The plan is a frozen defined-benefit pension. Cincinnati Children's Hospital Medical Center announced in September 2024 that benefit accruals would cease on January 1, 2026. Employees hired or rehired after June 30, 2024, were already ineligible. Accrued benefits remain intact but will not grow. The hospital now directs active employees to a new defined-contribution plan and an existing 403(b).
Who manages investment decisions for the plan?
The plan does not publicly identify a chief investment officer, external OCIO, or investment committee. Given the plan's status as a hospital-sponsored, single-employer pension, investment oversight likely resides within the medical center's finance and treasury function. No named investment staff have been disclosed.
What asset classes does the plan invest in?
The portfolio includes global equity, multi-asset credit, mixed-use private real estate, and a liability-hedging portfolio. The equity allocation drives return, while the credit and hedging portfolios manage duration and plan liabilities. No further breakdown by geography, manager, or strategy is publicly available.
Does the plan accept proposals from external managers?

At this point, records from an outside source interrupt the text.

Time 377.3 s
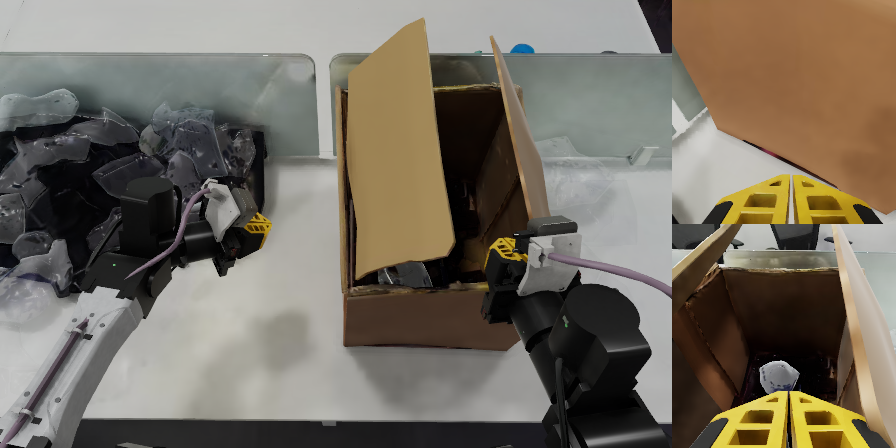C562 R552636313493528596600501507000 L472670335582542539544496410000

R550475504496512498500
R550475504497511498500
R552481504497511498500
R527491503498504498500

There is no public indication that the plan is actively seeking new manager relationships. Given the freeze and runoff status, the plan is more likely to be reducing or maintaining existing allocations than adding new mandates. External managers should assume limited near-term opportunity.
How does this plan differ from the hospital's other retirement offerings?
The pension plan is a legacy defined-benefit structure that provided a guaranteed retirement income based on salary and service. The hospital also offers a 403(b) defined-contribution plan where employees contribute their own savings, and a new CCC Plan that replaced the frozen pension for active employees. The frozen pension is in runoff; the other plans continue as active savings vehicles.